A year after Adam and Eve’s premature, Biblical departure from the Garden of Eden, the chief income tax agent in Edenton province called Adam to his cave to discuss their joint income tax return.
“I’m sorry to call you in like this,” the agent began, “but we don’t have sufficient information on your Form 1040 to make a refund.”
“What’s the problem?” Adam asked.
“First of all, we don’t have a last name for either you or your wife.”
“We don’t have a last name,” Adam replied. “When God made me from the dust of the earth and Eve from one of my ribs, He said ‘it is good.’ At that time, there were only the three of us and we were on a first name basis.”
“You’re trying to tell me that you weren’t born–you were formed from dirt by someone called ‘God’?”
“Yeah. We didn’t believe it at first ourselves,” Adam admitted.
“I see that you’ve claimed one dependent child named Cain.”
“Do you have valid birth and marriage certificates?” the agent asked.
“Well,…no. When God said ‘it is good,’ we just assumed we were covered.”
“Whaaaaaat?” the agent laughed loudly. “Read my lips. It’s NOT GOOD as far as the tax agency is concerned.”
There was an embarrassing silence for a long moment.
“You people get your kicks by trying to keep all of us in a perpetual state of siege and nervous tension,” Adam said forcefully, inching up close to the agent’s face.
“Okay, since you apparently don’t want to keep this on a professional level,” the agent said, his face suddenly flushed, “I’ve heard all of those stories about the two of you, too. You certainly went to a lot of trouble having your fun, huh? Eating the forbidden fruit, being evicted from Eden because the woman you are living with was fooling around with a slimy snake, ruining the neighborhood…going naked all day like hippies. Now you’re trying to cheat the government on your taxes,” he added. “What do you do on holidays…get high on dessert nettle? I can’t believe it! You two blew all the eternal bennies of Eden–the federal Good Time Garden.”
“My taxes pay your salary, right?”
“From my perspective, it appears that my money is really being used to harass me.” Adam said.
“That’s not how the tax agency likes to look at it.”
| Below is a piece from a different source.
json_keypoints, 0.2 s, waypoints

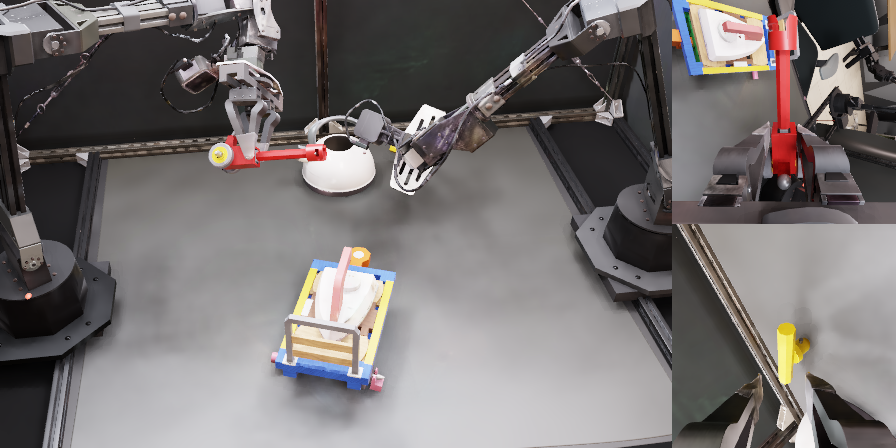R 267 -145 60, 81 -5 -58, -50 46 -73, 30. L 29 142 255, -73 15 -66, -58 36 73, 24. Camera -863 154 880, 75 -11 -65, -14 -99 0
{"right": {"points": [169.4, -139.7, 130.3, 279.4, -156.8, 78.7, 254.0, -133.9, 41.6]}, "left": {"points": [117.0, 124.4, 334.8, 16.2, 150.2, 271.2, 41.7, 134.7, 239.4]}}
“You people start out by believing you’re only second to God. But, by the time April 15th rolls around, you think you’ve moved up a notch.” Adam’s contempt was so brazen the tax agent was momentarily startled.
“Let’s get back to your return. You cite a ten mite deduction for a rental oxcart for moving from Eden and another hundred mites for miscellaneous expenses that are job-related. What precisely is your occupation?”
“I’m a ship-in-a-bottle maker,” Adam proudly admitted.
“What are your specific duties?”
“I take full bottles of wine and ready them for the insertion of ships. My work is prompt and 100% guaranteed.”
“Well, Adam, I’m sorry. I’m going to have to disallow all of your deductions because you failed to attach a W-2 form to cover your income during this tax year.”
There was another long silence.
“Look, Mr. Tax Man, I’m about to pour a torrent of light into your dark and dismal world,” Adam began, his voice rising with his blood pressure. “Nothing is more galling than the arrogant and patronizing attitude of bush-league bureaucrats. God even told me the other evening that HE was a little pushed by it all, too. And He knows it’s not easy trying to raise a little Cain on my salary, either.”
The tax agent seemed to have had enough. He appeared so frustrated that he groaned aloud an Old Testament lamentation. “Aaaaiiiieeeeoooo.”
Adam stared at him for a moment and then shrugged his shoulders. “Ain’t it the truth, though? Now you know how the rest of us feel this time of year.”